According to the scale on this Wikipedia page (the International Scale of River Difficulty), what are the types of kayaks in the following list that are suitable to occasionally handle class 1 and 2 rapids ?

  • whitewater
  • sea
  • recreational
  • sit on top

By occasionally I mean, no more than 20% of the time spent kayaking.

  • 1
    What do you want to do for the rest of your kayaking time - just flat water - lakes, etc?
    – david a.
    Commented Jun 29, 2012 at 12:19
  • @davida. yes flat water with small waves. As a note, to better fit the QA format I phrased my question as I did now rather than asking: I want to do 20% small rapids, 80% calm, what kayak should I get.
    – Gilles
    Commented Jun 29, 2012 at 13:58
  • 2
    You should recognise that although sit ons a mostly recreational, they come in many flavours from very long sea kayaks to very short surf kayaks.
    – user5330
    Commented May 23, 2016 at 3:44

4 Answers 4


I understand your goal in asking this question, but I think you're approaching it wrong: you should choose a kayak based on your skill and expected use. Each type of kayak will have benefits and drawbacks in each type of water, and some are completely unsuited for it -- choose one that fits your uses best. A well-known example: a recreational kayak is the wrong choice for kayaking on the ocean.

Class 1 and 2 rapids are fantastic. I think it's probably fair to say that anybody with no skill and the right boat can make it through class 1 rapids with no concern. I think class 2 rapids should probably be handled by somebody with at least a little experience on the water, and the less experienced should always be accompanied by somebody more experienced.

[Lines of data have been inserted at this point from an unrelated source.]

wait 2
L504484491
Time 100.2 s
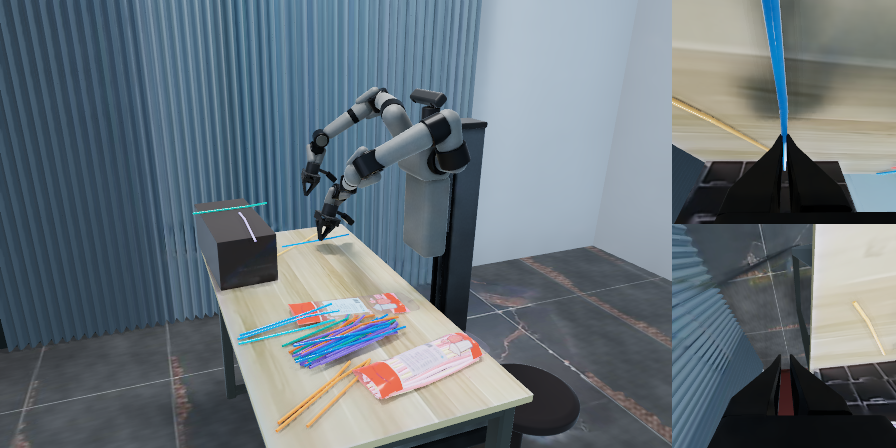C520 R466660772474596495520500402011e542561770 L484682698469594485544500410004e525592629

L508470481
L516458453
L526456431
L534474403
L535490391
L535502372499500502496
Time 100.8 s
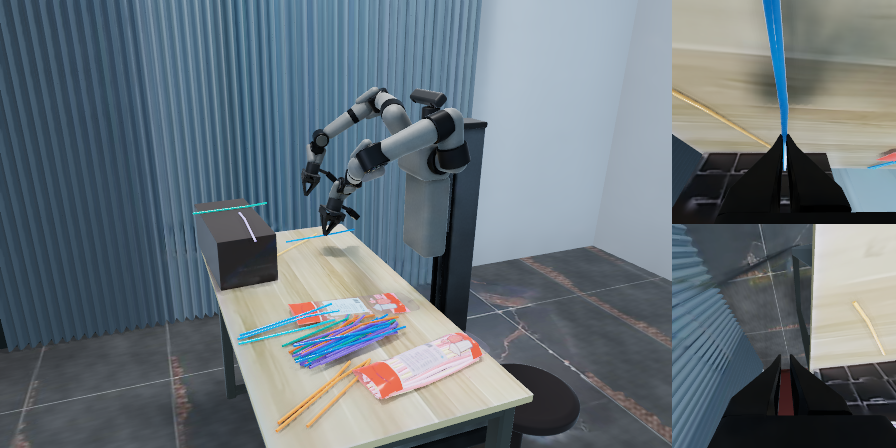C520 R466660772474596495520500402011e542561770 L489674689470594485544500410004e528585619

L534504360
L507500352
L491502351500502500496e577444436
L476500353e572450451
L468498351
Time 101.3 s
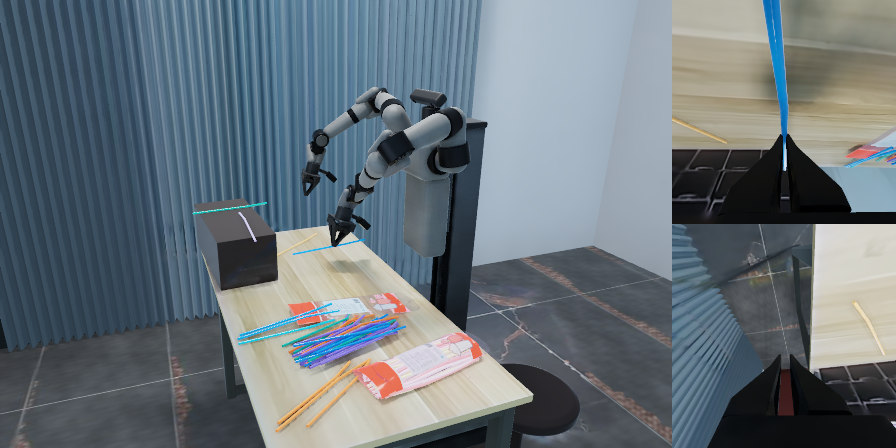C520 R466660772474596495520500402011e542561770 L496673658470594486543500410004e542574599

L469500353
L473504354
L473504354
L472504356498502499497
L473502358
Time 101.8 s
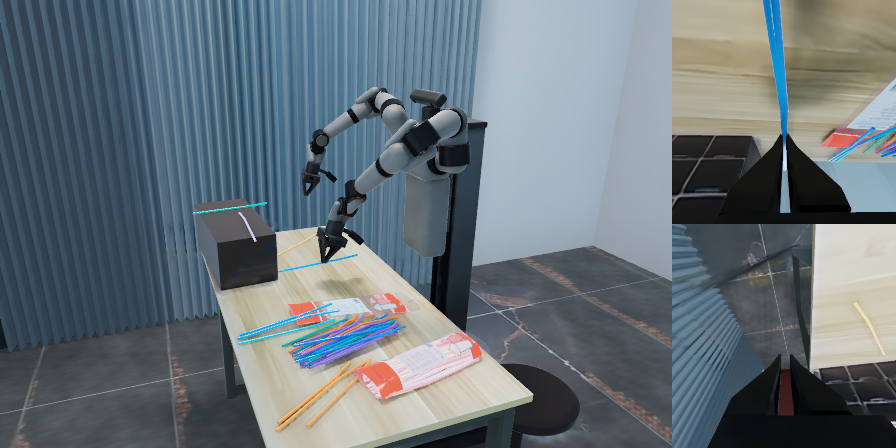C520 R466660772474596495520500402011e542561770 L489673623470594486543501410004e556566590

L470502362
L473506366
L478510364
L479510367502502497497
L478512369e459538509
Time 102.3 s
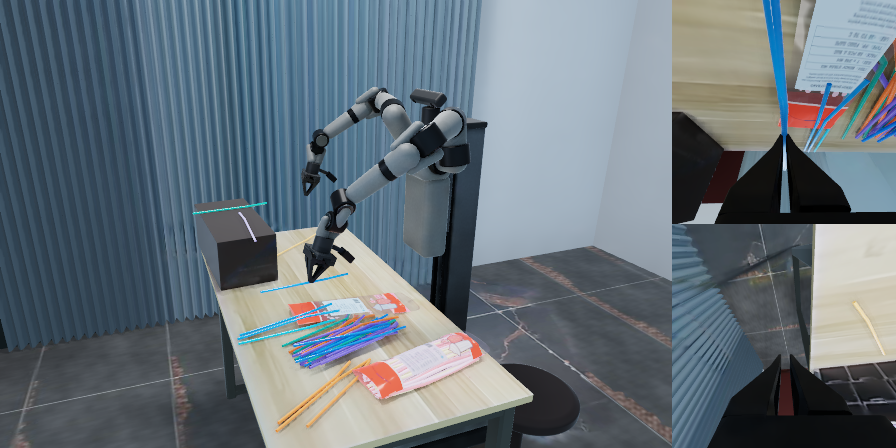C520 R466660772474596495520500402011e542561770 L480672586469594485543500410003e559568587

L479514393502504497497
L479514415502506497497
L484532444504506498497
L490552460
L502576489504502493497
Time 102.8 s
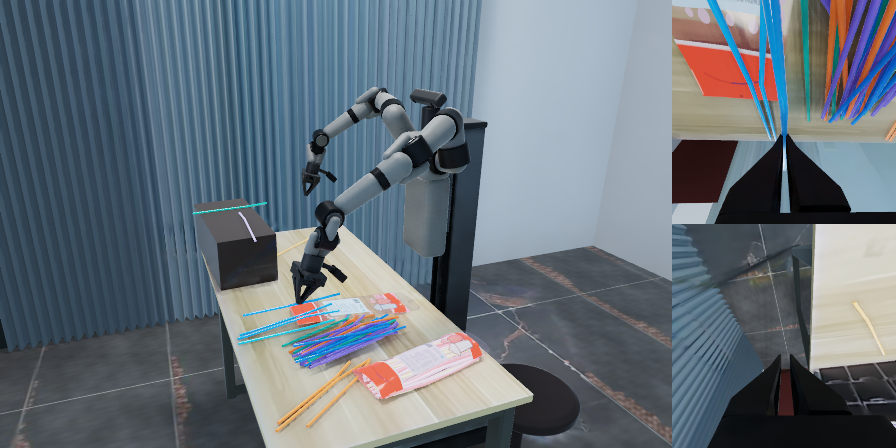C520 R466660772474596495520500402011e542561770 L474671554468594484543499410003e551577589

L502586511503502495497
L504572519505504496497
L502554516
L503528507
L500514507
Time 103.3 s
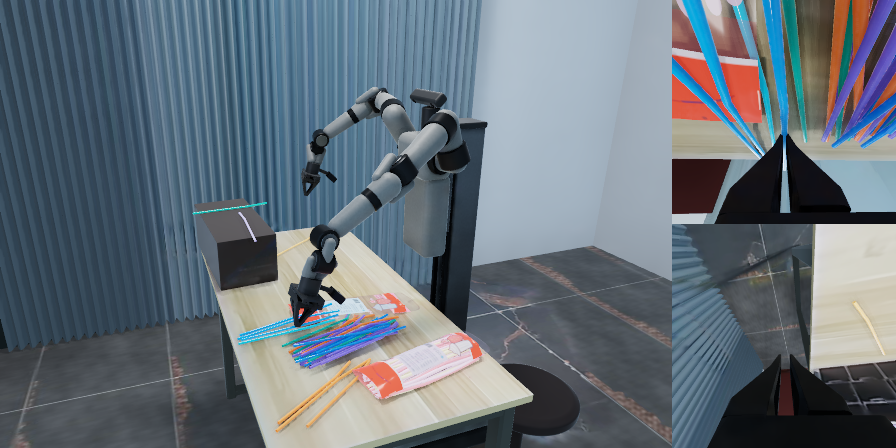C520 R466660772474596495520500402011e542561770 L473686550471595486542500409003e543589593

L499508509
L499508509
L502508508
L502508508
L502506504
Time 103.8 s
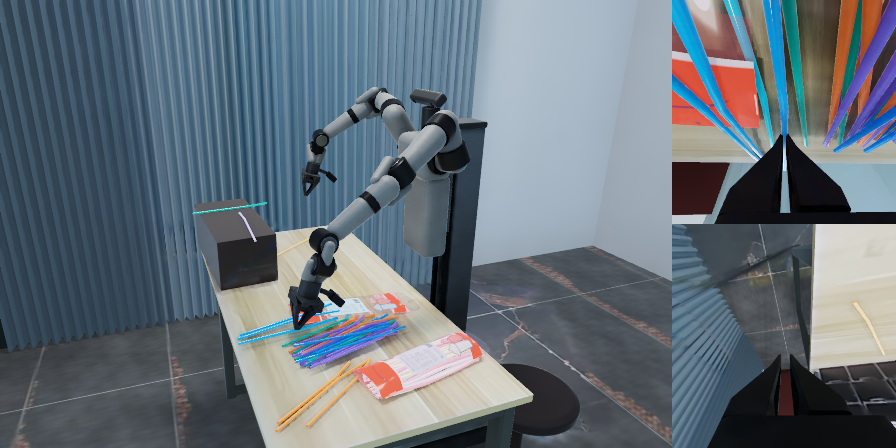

So, I am confident that you could do some class 1 rapids with any of those types of kayaks. For class two rapids, I would first be concerned with your skill level -- both on the water in general, and with the type of kayak being used (and maybe even the specific model). While class two rapids may not require much maneuvering, spinning a 20' sea/touring kayak is going to be practically impossible and therefore impractical; a 14-16' sea kayak is probably manageable for any experienced paddler. A whitewater or completely flat-bottomed rec kayak provide the maneuverability required, however a less experienced paddler will find themselves spinning with each stroke and out of control -- and therefore perhaps in a dangerous situation.

In my opinion, the right choice for a new paddler is a rec kayak. They're fun, easy to use, and relatively cheap to buy/rent. Getting some experience with an eye towards determining what you ultimately want to do will help you make an informed decision. Rent a few times and take a lesson or two and you'll have gained a huge amount of experience to help you know what kind of kayak you really want and will lead you to the best choice.

Experience is king. An experienced paddler will be able to take anything through class 1 or 2 rapids, no doubt. An inexperienced paddler could end up in a dangerous situation. I think it's essential to start out on calm flat water to learn strokes, practice technique, and gain some confidence. On that flat water you can learn to maneuver the kayak around strainers, rocks, or buoys. You can learn how a sweep differs from a front stroke, and what you can make the kayak do with each of those. Also on flat water, try working in windy conditions -- it'll do a surprisingly good job of mimicking how a river and rapids can push your boat around and teach you how to handle it. Once confident, go out on a slow river to put your skills to the test. Eventually move up to some faster moving water, and throw in a class 1 rapid. Try a short class 2 next. Then if you can find it, go through a long class 2 -- you'll get splashed quite a bit and get a solid workout. After working through class 2 you might want to step up to class 3.

While gaining all of this experience you're going to learn how a kayak handles and what it does well and poorly, and more importantly you're going to see how your skill grows with it. As you do this stuff you'll be able to recognize where each type of boat is the right choice.

Trying to more directly answer your question: IMO, a whitewater kayak is only useful for whitewater/surfing waves. A sit on top is good for jumping in and out of the water. A rec kayak is a good choice for many. A short touring/sea kayak is a good choice for many. A long touring/sea kayak is the right choice for racers and travelers.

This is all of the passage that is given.